Este exordio sirve para entender los motivos por los cuales la sociología moderna ha dejado de confiar en la «continuidad». Todo fenómeno social, es cierto, causas tiene, causas determinantes, pero no originarias. Aseverar que tal acaeció por tal, o que lo de allende cambió por gracia de lo de aquende, es procrear ilusiones, desdeñar u omitir que ignoramos la mayor parte de las causas que engendran los acontecimientos del mundo. ¿Qué debe hacer un sociólogo para escrutar un hecho social? Debe estudiar la historia, única fuente que nos dará a beber razones idiosincrásicas y sincréticas, concatenaciones bélicas y teológicas, hilvanes teóricos. El meditador francés Gastón Bachelard, analizado por el epistemólogo Canguilhem, ha brindado la anexa tesis: «Sólo hay errores primeros».
No hay verdades sociales primitivas que se van desarrollando en el tiempo y en el espacio: hay errores en la ciencia egipcia, en la filosofía griega, en la jurisprudencia romana, en la escolástica medieval, y todos esos errores se van, silenciosamente, deshilvanando con el callado discurrir de las horas, de los días, de los años. El error, pensaba Bachelard, deleznable no es, sino fértil, nada fútil, nada que nos lleve al desazón. ¿En dónde buscaremos los errores originarios? En la literatura, sobre todo, y en las epístolas, y en los documentos privados, no populares. ¿Por qué? Porque en los documentos populares hablan las instituciones, lo estatal, lo legal, lo político, lo económico, lo ideológico, que científico no es.
Karl Marx, para conocer la real estructura de la clase burguesa, cita sendos y hartos documentos secretos, subyacentes. En las actas de cualquier banco sólo encontraremos burocracias, precisiones numéricas, preciosismos estimativos, cálculos fríos, mientras que en las epístolas o memorias de hombres y mujeres célebres y no célebres, ora dueñas, ora dueños, encontraremos pensamiento concreto, incomodidad ante la ancianidad del régimen, crítica ante la oficialidad, hechos rubricados con su verdadero nombre, comentarios en son de burla, o, como diría Canguilhem al comentar la filosofía de Bachelard, pensamiento «rural», férreo, no habitado por el espíritu de la letra, de la cultura.

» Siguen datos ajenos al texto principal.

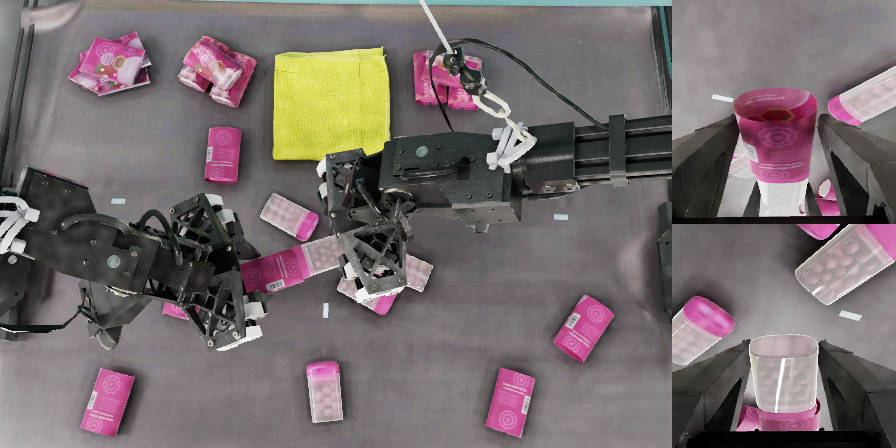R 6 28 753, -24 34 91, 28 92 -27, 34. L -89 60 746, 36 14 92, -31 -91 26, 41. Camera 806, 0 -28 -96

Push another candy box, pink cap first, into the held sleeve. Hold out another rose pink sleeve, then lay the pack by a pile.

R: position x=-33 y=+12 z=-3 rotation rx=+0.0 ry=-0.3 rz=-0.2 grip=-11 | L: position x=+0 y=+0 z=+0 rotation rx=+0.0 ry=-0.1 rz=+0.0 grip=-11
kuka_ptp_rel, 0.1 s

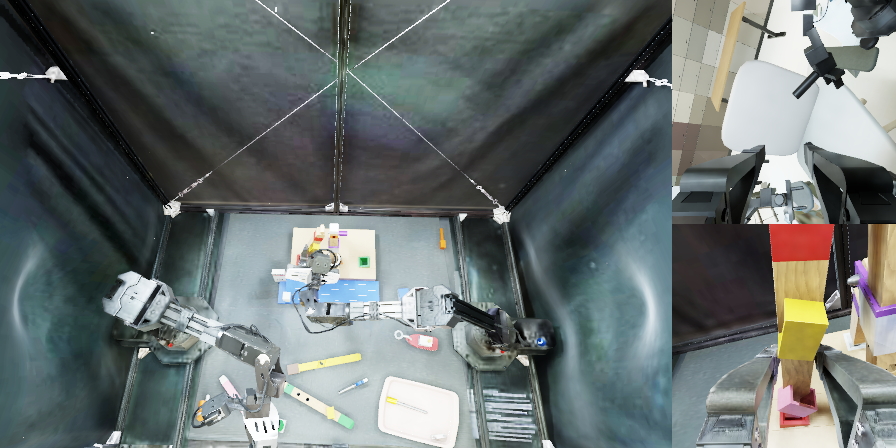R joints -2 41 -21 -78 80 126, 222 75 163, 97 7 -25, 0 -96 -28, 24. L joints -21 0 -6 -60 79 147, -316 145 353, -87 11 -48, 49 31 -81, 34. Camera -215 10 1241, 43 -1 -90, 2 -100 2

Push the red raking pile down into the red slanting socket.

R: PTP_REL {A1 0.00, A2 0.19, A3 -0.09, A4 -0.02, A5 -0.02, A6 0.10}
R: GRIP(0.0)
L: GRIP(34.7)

¿En qué consiste tal estilística? Canguilhem, en texto llamado `Sur une épistémologie concordataire´, declara: «Ahora bien, el primer imperativo de este estilo es enunciar las cosas como se las ve o como se las conoce, sin preocuparse por lograr aprobación mediante el empleo de la atenuación». Tal afirmación cotejada puede ser con otra tesis de Bachelard, que afirma: «Las intuiciones son muy útiles: sirven para ser destruidas». El sociólogo ve ceremonias improvisadas, pero les llama «rituales», como si todo en una sociedad fuese ejecutado bajo los preceptos de una ley. El sociólogo ve «emigración», pero atenúa el hecho hablándonos de «globalización». Nombrar con común lenguaje los hechos mirados sirve para ir, poco a poco, destruyendo nuestras nociones previas o intuiciones.
Transcribo otra tesis de Bachelard: «Nuestro pensamiento va hacia lo real, no parte de éste». Un fenómeno social estudiado no contiene, en sí mismo, una realidad. La realidad, como lo hace el niño, se va construyendo. Las apariencias no engañan: nos engañan nuestros sentidos, que producen información falsa y huera que nuestro juicio, confianzudo, maneja sin saber lo que hace. Demostremos que Bachelard razón tiene, y citemos a Marx para hacerlo. Marx, declara (`El Capital´): «Una parte del dinero en curso representa mercancías sustraídas desde hace ya mucho tiempo a la circulación. Y una parte de las mercancías que circulan sólo proyecta su equivalente en dinero en el porvenir». Miramos riquezas, pero ignoramos deudas. Miramos dinero, pero ignoramos cómo se produce el tal. Miramos vestimentas elegantes y salones aderezados con melodías de Bach, y creemos que ahí hay cultura alta, pero ignoramos si tales cultas gentes son realmente cultas o sólo `snobs´.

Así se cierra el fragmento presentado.